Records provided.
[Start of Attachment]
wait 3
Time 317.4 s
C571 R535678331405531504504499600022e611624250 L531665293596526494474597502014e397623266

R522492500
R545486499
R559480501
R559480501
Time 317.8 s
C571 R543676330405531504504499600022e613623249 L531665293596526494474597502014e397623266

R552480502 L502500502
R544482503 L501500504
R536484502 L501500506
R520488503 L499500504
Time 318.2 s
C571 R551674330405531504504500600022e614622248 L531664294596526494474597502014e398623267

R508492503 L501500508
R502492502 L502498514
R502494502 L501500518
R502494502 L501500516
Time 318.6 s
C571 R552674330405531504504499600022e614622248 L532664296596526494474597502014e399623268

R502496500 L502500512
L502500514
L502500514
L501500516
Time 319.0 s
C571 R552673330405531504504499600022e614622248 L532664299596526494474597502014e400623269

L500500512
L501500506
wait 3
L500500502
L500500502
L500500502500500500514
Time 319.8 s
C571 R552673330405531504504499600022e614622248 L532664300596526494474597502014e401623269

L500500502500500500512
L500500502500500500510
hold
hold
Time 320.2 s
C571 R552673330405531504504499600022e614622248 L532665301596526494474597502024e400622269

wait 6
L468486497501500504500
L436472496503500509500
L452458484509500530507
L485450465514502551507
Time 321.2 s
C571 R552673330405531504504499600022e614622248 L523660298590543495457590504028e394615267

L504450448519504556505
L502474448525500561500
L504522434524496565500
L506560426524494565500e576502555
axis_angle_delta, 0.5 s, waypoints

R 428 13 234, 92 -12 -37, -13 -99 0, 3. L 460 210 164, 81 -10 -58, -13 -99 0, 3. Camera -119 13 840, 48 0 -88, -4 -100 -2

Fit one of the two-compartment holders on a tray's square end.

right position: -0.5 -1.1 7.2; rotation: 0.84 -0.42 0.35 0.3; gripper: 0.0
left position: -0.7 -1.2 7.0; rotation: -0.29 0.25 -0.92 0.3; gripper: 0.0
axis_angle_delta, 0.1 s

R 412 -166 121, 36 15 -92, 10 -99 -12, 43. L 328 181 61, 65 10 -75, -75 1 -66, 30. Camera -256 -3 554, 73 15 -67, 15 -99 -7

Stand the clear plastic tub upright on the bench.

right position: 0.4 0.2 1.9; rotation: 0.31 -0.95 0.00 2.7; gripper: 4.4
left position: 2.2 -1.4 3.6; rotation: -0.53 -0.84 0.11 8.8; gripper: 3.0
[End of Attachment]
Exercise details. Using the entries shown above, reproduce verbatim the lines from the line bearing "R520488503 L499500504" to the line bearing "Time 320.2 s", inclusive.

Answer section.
R520488503 L499500504
Time 318.2 s
C571 R551674330405531504504500600022e614622248 L531664294596526494474597502014e398623267

R508492503 L501500508
R502492502 L502498514
R502494502 L501500518
R502494502 L501500516
Time 318.6 s
C571 R552674330405531504504499600022e614622248 L532664296596526494474597502014e399623268

R502496500 L502500512
L502500514
L502500514
L501500516
Time 319.0 s
C571 R552673330405531504504499600022e614622248 L532664299596526494474597502014e400623269

L500500512
L501500506
wait 3
L500500502
L500500502
L500500502500500500514
Time 319.8 s
C571 R552673330405531504504499600022e614622248 L532664300596526494474597502014e401623269

L500500502500500500512
L500500502500500500510
hold
hold
Time 320.2 s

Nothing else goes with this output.